Ребята через окно учительской слышали, как Артем Павлович, учитель математики и пения, хрипло настаивал: «Пять с плюсом!.. Пять с плюсом!» Лев Савельевич, наш словесник, визгливо кричал: «Не может быть, чтоб этот заморыш сам написал! Ему кто-то сочинил, а он только переписывал. Единица, и копию – в жандармское управление!» – «Оставьте! – мычал Михаил Семенович, инспектор. – Вам же первому и влетит. Скажут, кто ж другой, как не вы, заблаговременно разгласил тему сочинения. Надо вторую половину оторвать и уничтожить, а за первую поставить тройку». – «Почему тройку, почему тройку, если и первая написана превосходно?» – возмущался Артем Павлович. «А пусть крамолу не пишет, – упрямо отвечал инспектор. – Тройка – и все тут!» Так и сделали. Только по арифметике, геометрии и алгебре я получил на выпускном экзамене четыре, по всем же остальным предметам мне была выставлена неизменная тройка.

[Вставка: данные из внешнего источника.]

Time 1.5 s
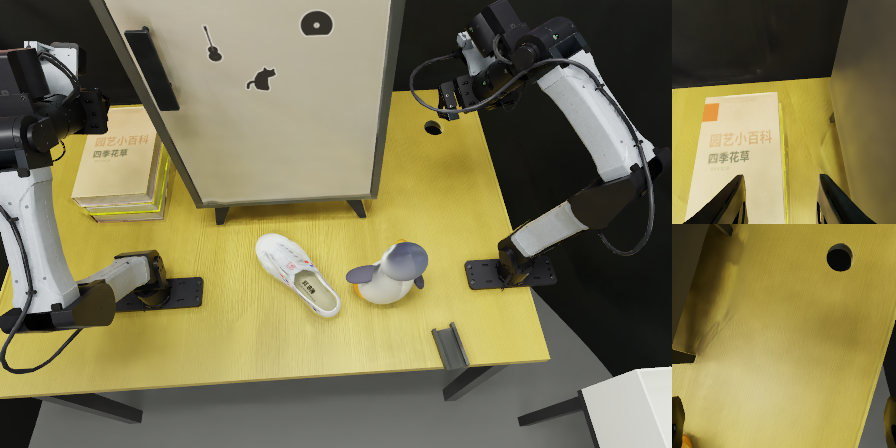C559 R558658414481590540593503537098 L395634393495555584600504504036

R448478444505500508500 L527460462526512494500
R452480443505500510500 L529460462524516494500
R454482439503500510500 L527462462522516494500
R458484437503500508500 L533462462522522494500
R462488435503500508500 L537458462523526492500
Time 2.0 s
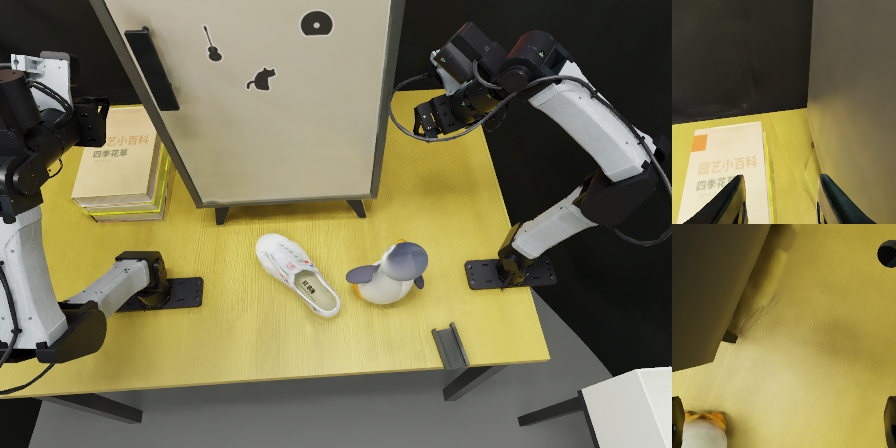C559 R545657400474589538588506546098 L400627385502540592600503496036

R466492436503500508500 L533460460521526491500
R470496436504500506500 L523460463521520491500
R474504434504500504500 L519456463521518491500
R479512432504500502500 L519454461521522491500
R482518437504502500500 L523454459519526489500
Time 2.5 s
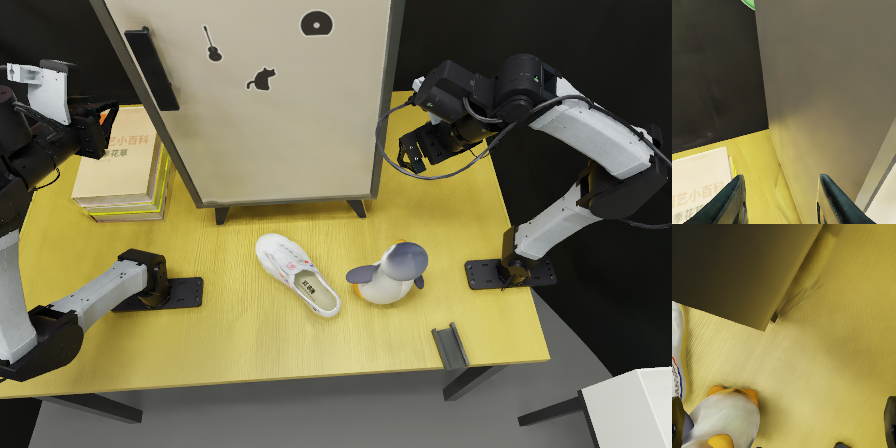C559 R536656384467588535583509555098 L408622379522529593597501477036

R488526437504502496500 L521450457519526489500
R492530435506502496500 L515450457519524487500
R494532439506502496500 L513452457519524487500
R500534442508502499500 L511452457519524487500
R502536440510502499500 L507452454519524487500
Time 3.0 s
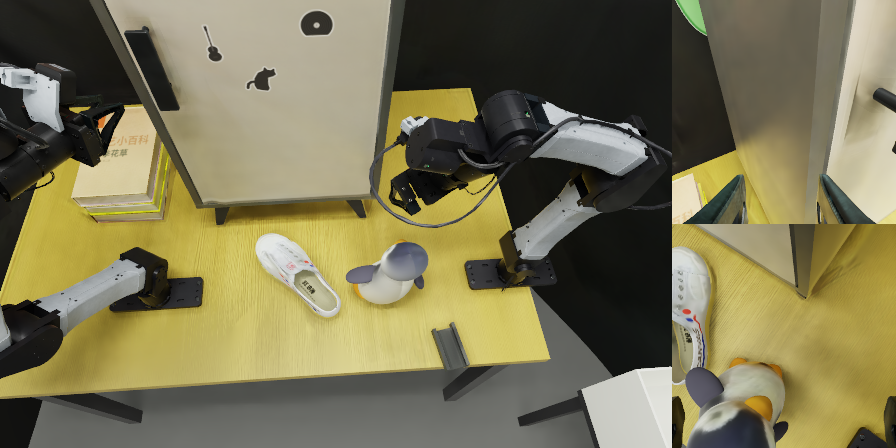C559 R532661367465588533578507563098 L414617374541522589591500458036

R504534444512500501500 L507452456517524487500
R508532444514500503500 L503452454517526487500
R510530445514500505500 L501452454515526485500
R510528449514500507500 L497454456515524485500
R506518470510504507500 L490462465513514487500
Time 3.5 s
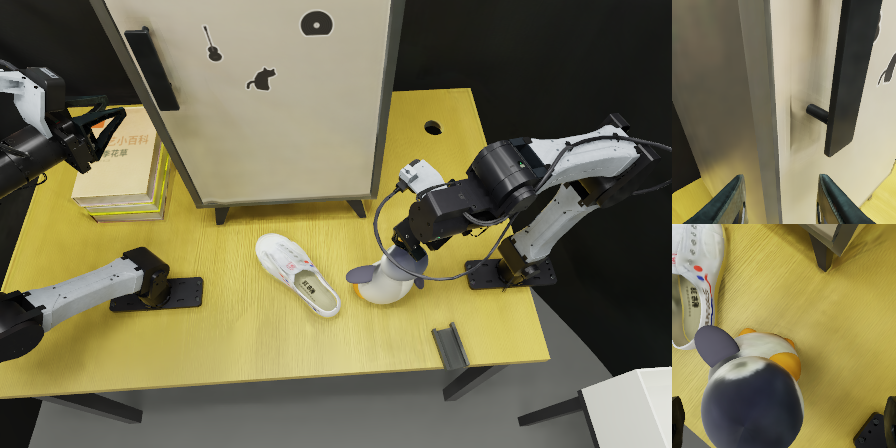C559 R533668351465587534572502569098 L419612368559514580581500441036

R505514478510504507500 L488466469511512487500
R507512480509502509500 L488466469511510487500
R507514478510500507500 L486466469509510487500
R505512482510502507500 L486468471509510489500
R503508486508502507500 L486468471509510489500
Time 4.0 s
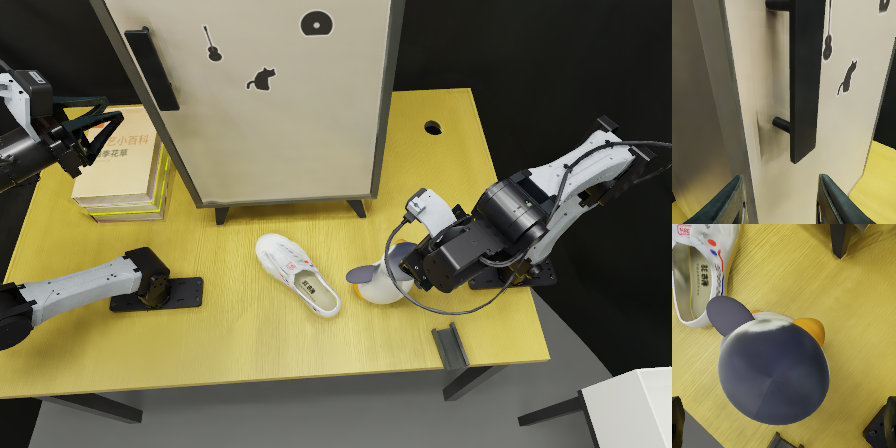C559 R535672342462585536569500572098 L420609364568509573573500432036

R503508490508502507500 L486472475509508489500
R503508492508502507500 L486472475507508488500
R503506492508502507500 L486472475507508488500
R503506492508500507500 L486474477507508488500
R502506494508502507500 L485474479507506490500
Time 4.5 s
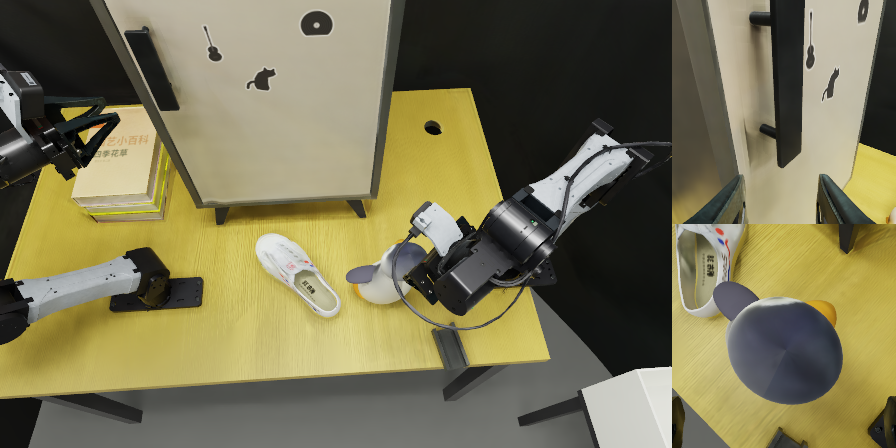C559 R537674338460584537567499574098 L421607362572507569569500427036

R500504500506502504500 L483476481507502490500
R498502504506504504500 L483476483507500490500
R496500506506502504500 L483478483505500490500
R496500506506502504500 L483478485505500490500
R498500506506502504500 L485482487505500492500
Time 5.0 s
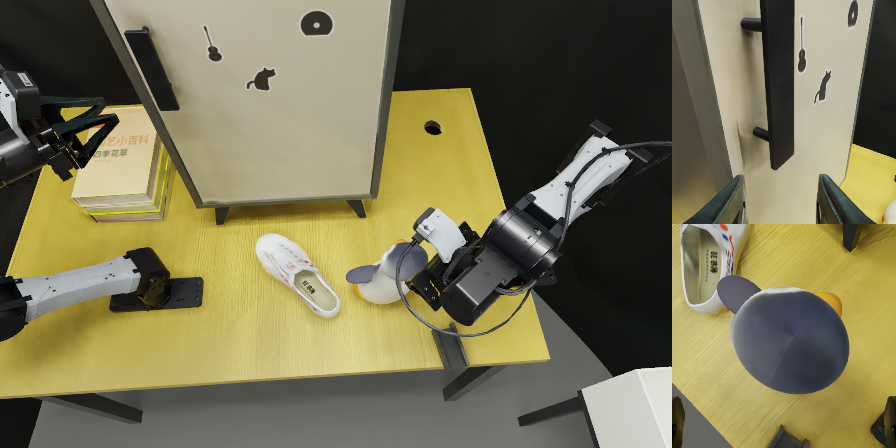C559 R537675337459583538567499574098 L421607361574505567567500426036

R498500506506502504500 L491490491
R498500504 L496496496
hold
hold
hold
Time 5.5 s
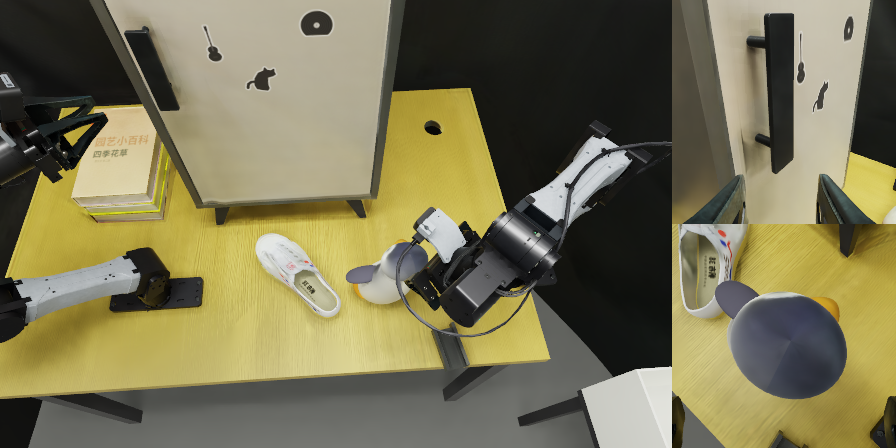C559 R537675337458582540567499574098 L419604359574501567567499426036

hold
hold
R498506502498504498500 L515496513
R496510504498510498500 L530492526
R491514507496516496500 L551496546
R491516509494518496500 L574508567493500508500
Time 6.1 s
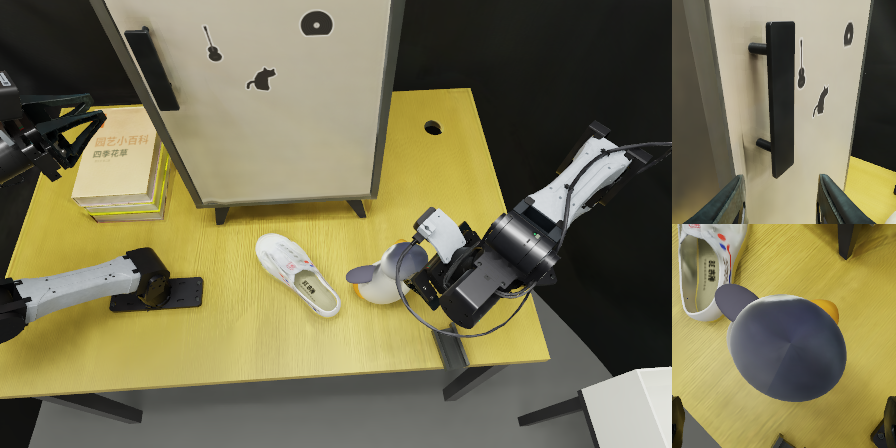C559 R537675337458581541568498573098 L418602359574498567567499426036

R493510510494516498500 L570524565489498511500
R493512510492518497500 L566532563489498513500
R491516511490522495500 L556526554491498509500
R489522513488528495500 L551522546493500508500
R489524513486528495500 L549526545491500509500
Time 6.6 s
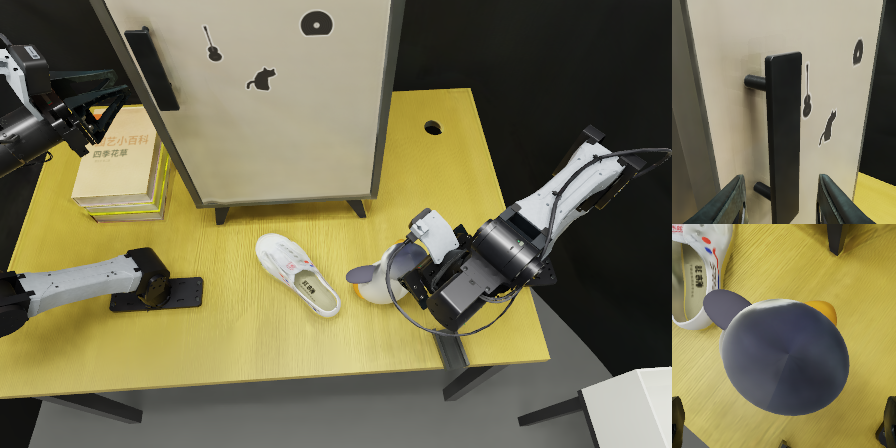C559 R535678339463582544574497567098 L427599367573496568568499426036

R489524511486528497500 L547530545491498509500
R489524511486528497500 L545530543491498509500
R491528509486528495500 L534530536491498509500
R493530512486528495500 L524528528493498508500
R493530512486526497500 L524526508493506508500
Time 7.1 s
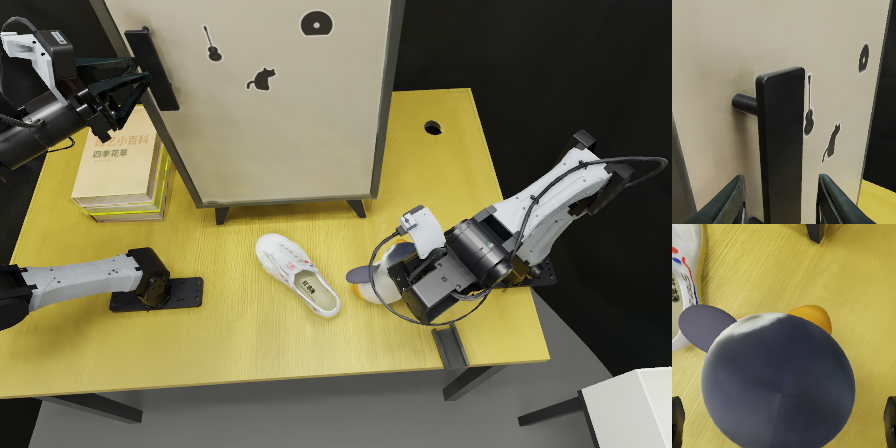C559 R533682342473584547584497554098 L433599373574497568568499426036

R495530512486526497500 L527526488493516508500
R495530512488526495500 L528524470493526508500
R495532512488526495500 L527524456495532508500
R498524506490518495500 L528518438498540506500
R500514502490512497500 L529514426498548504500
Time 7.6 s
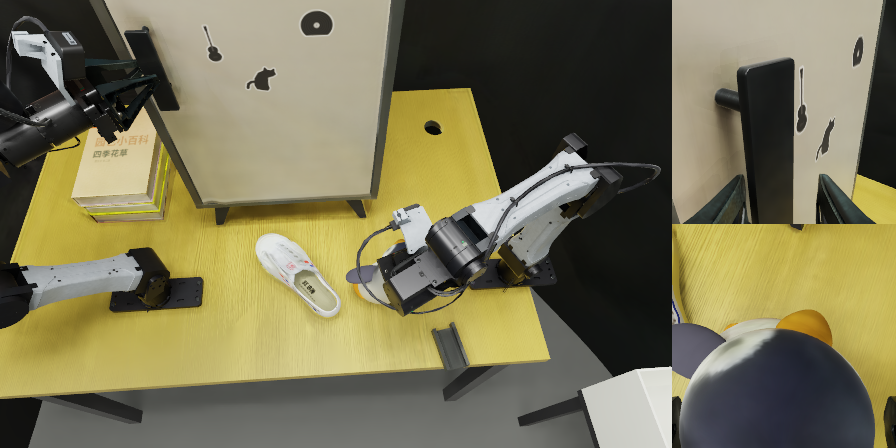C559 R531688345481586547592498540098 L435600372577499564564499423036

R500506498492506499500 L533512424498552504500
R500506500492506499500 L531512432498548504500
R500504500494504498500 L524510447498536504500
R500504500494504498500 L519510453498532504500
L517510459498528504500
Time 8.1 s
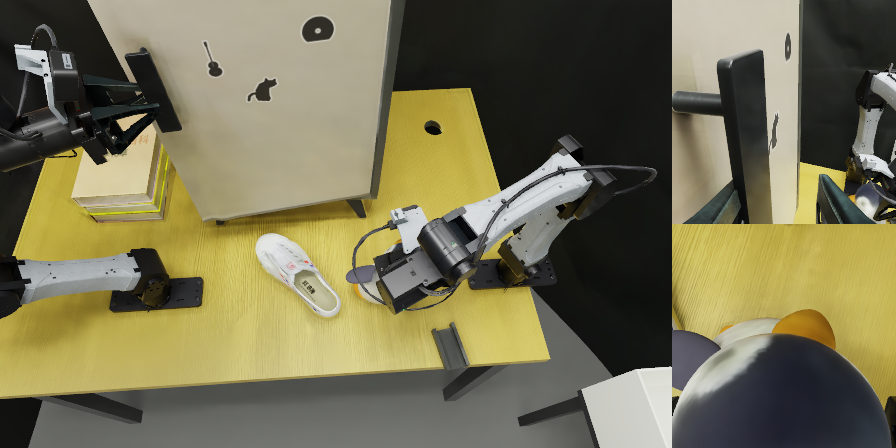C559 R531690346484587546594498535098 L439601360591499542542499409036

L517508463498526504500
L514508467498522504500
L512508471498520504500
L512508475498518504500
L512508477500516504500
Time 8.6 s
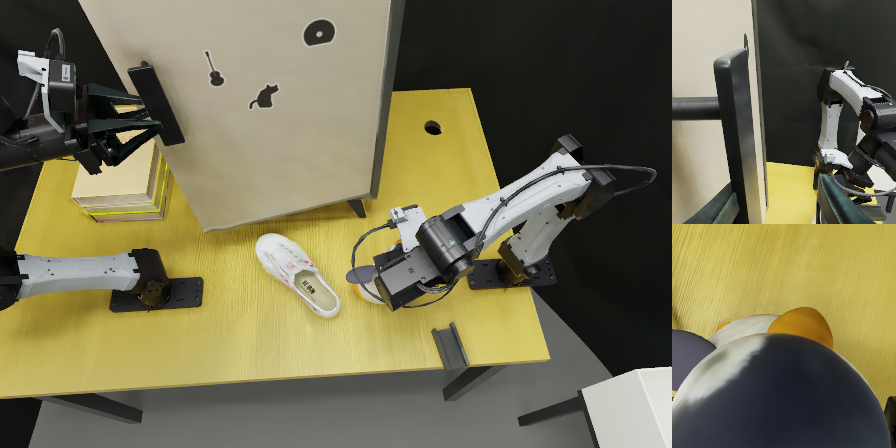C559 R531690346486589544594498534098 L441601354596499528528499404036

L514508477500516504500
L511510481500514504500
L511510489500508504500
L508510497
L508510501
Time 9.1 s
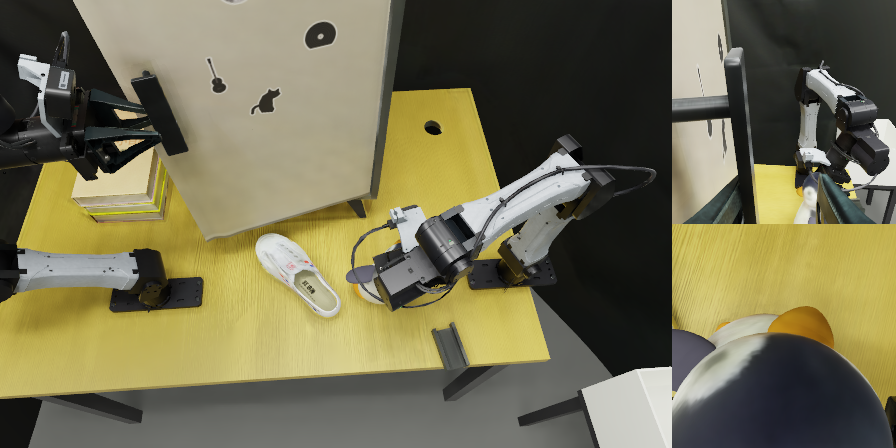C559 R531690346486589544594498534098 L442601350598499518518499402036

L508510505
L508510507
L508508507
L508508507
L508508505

…И вот стою я, юноша семнадцати без малого лет, в училище, где прошли годы моего детства и отрочества, вдыхаю ладанный дым кадильницы, смотрю на лоснящееся, торжественно-самодовольное лицо Михаила Семеновича, под руководством которого все эти одетые в форменные сюртуки педагоги готовили нас к жизни, и, не вникая в медовую проповедь батюшки, думаю, к чему же теперь приложить свои руки, ничего не умеющие делать, кроме как писать канцелярские отношения каллиграфическим почерком, и свои знания, в которых не нуждается ни одна канцелярия.

Кем же быть?

Через три дня после торжественного акта я отправился в училище получать аттестат. В темном коридорчике собралось человек семь выпускников. На дверях инспекторского кабинета висел белый листок с объявлением: «При получении аттестата надлежит внести пятьдесят копеек за разбитую чернильницу». Что это за чернильница, кто ее разбил, когда произошло это знаменательное событие и почему сорок выпускников должны заплатить за нее двадцать рублей, тогда как великолепная чернильница на мраморной доске стоила в магазине три рубля пятьдесят копеек, никто из нас не спрашивал. Все покорно несли свои полтинники, лишь бы поскорее получить аттестат. Хорошо еще, что по полтиннику, а в прошлом году, например, выпускники платили по рублю за разбитое зеркало, хотя никто из них за все годы своего учения никакого зеркала в училище даже не видел. Мы по очереди входили в кабинет, со звяканьем клали на тарелку серебряный полтинник и, получив из рук инспектора аттестат, с поклоном выходили в коридор.